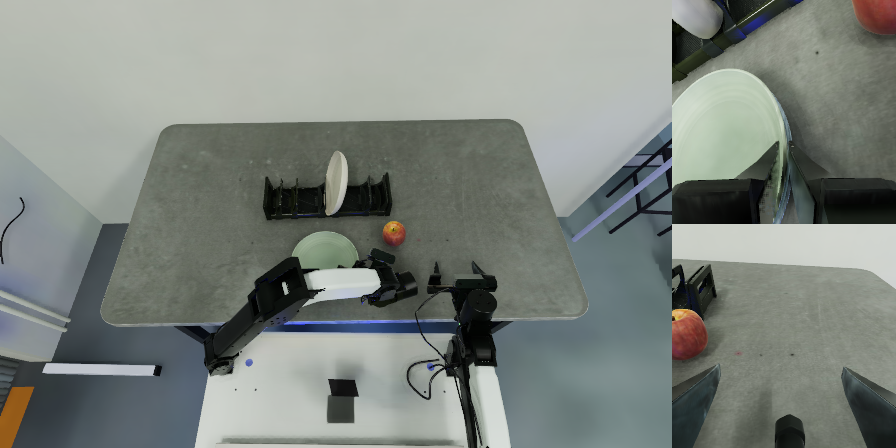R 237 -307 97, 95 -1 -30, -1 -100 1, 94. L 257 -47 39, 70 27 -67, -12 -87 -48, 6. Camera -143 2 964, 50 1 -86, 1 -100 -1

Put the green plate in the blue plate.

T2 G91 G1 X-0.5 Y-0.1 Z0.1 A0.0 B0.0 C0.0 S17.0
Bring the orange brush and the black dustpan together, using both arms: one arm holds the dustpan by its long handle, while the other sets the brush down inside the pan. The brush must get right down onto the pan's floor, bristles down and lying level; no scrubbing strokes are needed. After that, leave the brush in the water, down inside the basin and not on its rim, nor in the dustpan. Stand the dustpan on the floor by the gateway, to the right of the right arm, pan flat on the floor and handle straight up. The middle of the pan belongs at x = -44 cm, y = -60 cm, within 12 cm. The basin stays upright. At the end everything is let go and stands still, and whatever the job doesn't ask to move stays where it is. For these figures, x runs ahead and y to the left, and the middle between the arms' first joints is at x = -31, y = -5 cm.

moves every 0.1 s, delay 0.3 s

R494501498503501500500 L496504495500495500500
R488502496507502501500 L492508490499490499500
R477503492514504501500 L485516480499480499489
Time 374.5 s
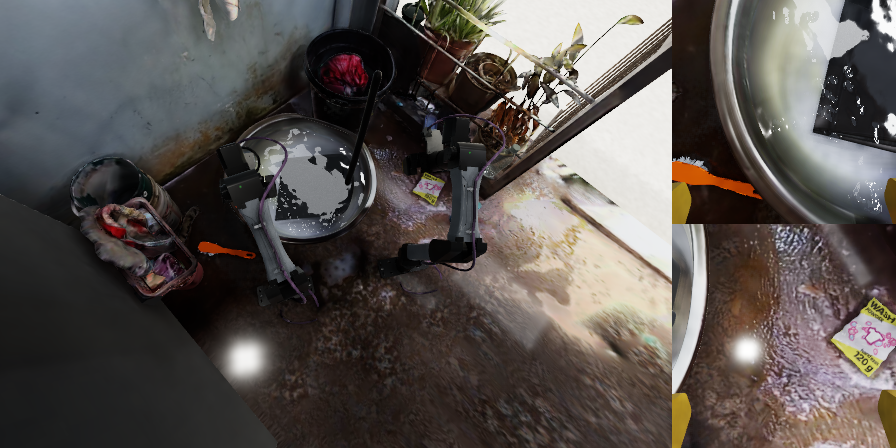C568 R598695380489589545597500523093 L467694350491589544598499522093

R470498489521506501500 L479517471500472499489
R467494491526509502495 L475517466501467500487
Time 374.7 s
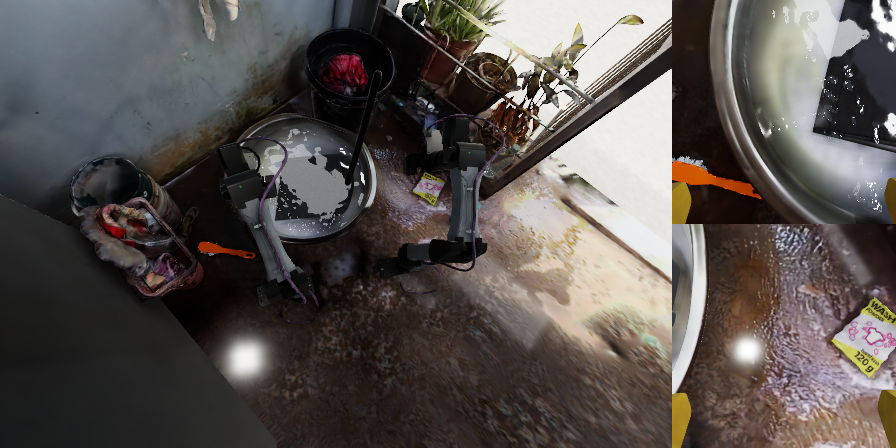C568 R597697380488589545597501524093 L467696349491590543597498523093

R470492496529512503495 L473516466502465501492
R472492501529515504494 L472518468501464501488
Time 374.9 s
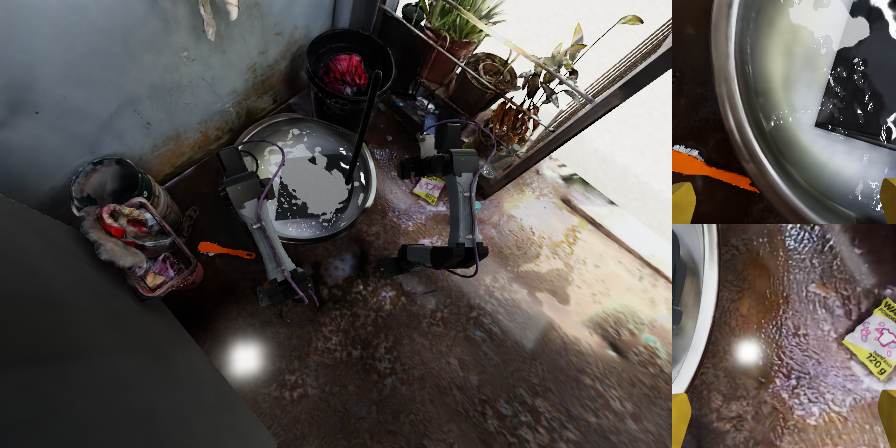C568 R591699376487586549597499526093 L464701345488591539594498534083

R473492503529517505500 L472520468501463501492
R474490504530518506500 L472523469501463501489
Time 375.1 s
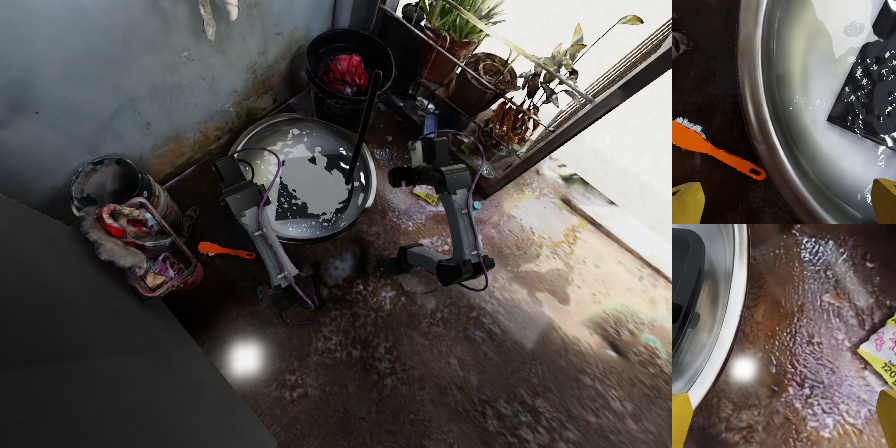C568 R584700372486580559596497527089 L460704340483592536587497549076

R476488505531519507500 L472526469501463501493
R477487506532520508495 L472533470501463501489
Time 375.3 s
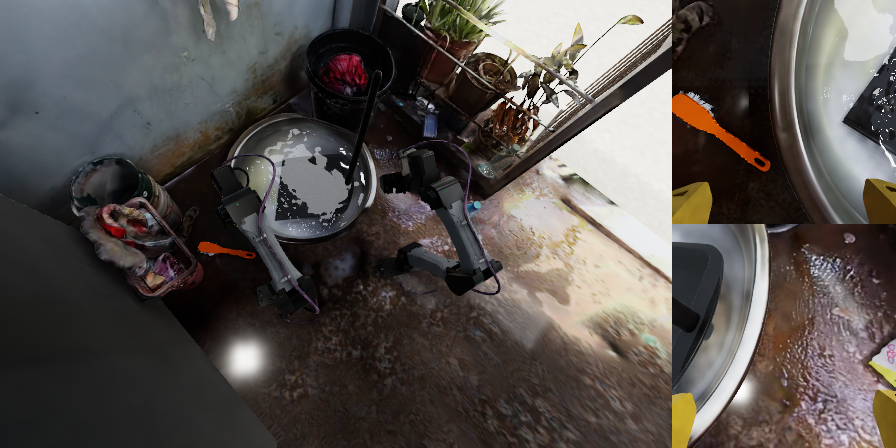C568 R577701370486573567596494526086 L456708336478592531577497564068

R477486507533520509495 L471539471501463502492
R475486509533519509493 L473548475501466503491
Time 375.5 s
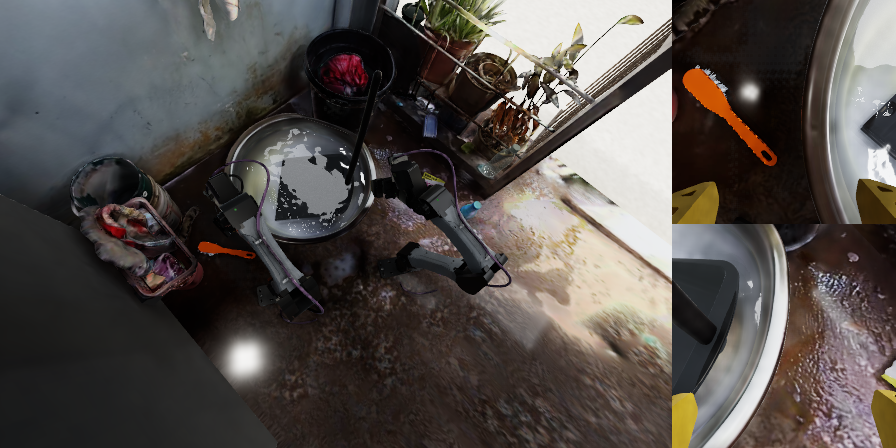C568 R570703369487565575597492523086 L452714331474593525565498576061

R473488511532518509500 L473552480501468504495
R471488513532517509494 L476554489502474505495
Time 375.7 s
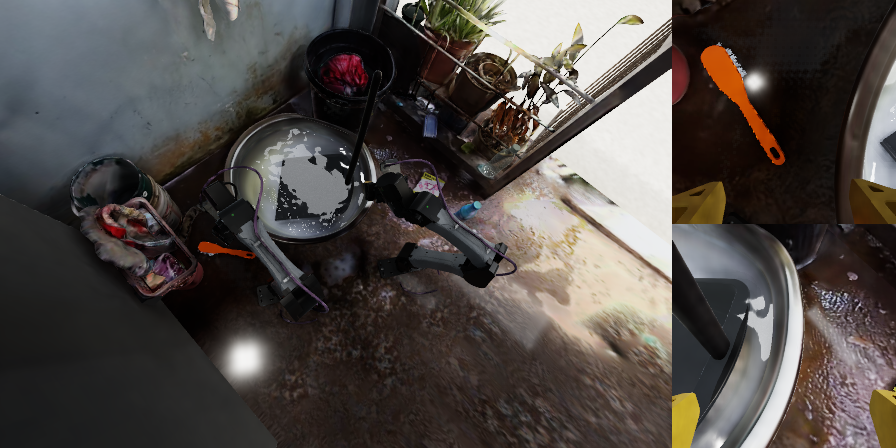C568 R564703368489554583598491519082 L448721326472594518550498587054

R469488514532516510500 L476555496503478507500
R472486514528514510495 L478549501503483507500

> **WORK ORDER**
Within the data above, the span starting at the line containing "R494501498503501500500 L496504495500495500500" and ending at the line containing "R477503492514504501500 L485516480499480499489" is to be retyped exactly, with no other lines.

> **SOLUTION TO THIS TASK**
R494501498503501500500 L496504495500495500500
R488502496507502501500 L492508490499490499500
R477503492514504501500 L485516480499480499489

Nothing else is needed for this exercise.